Caelan Doris took him down, gifting France seven points. He spent the final 10 minutes of the first half off the field, and Ireland will have been grateful to go to the break at 17-13, with a penalty for each side while he was away.
The trouble for Ireland was that, after the break, France hit their straps. Ntamack scored a lovely try that saw strong work in the build up from Bouthier, winning an aerial battle, Fickou, running and chipping ahead, and of course Dupont, flicking the ball back inside. Ntamack added the conversion, then kicked two penalties and suddenly France’s lead was 15 – with almost half an hour remaining, it briefly appeared possible they could pull off their improbable task.

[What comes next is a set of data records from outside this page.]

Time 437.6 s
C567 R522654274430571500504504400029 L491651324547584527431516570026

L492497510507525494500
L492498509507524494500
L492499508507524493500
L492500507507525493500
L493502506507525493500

Despite their increasing dominance at the set piece, that sense was kiboshed when when Robbie Henshaw mazed his way through six defenders to score a wonderful solo try, which Sexton converted, but France were not done yet. Ntamack chipped and chased to set up a try for Virimi Vakatawa, perhaps the best of their tries.
At the bitter end, Stockdale crossed for a consolation score, the final act of an entertaining game and the longest Six Nations.